The Chartered process of today is much more streamlined to meet the time restrictions of the candidates – what has not changed (and this I know for a fact) is the robustness of the assessment. The current pass rate is of 80% and the assessors provide all candidates with plenty of opportunities to present their arguments.

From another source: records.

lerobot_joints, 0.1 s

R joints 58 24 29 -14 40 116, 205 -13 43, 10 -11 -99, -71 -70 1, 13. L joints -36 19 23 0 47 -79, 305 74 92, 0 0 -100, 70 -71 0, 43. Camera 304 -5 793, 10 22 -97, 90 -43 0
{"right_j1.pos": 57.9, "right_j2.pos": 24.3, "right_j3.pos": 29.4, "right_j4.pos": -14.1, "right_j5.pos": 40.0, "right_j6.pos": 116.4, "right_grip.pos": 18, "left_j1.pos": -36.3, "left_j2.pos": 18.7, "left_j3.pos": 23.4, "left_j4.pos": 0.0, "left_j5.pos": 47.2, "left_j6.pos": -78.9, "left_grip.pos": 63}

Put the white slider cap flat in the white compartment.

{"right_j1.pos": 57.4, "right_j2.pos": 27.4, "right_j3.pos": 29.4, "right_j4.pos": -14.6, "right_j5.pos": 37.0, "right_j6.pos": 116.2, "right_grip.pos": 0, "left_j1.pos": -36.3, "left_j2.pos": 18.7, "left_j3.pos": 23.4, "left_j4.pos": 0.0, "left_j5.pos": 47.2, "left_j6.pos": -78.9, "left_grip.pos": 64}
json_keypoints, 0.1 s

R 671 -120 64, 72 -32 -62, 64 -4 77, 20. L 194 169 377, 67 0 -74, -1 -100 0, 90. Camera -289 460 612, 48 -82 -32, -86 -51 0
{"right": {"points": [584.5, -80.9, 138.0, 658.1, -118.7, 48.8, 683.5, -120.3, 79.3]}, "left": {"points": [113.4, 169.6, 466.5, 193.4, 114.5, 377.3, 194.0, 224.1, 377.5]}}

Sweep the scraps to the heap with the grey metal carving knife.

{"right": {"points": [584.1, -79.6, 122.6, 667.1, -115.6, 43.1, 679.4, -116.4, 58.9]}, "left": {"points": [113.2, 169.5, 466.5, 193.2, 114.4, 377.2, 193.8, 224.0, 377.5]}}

I’ve been a Chartered Status Assessor for over a year now and had the opportunity to assess some amazing practitioners, individuals who do us all honour, such as Sarah Hall, John Wilkinson, Laura Sutherland, Lindsey Collumbell, Chris Holly, Nicola Bothwell, Chris Love and many others. No matter what the future holds for them and no matter who they will be working for, there titles cannot be “claimed” by anyone nor can they be transferred to anyone: the “Chart.PR” designation is theirs forever.
You can join us in our journey towards making PR a credible and professional standards based occupation. I haven’t won any PR Awards, I am not a Fellow or President of CIPR, I have not won any medals – but I am immensely proud that I am a Founding Chartered PR Practitioner because, to be one, I had to demonstrate that I have got what it takes to reach the summit of professional recognition and achievement in Public Relations. You can do it, too.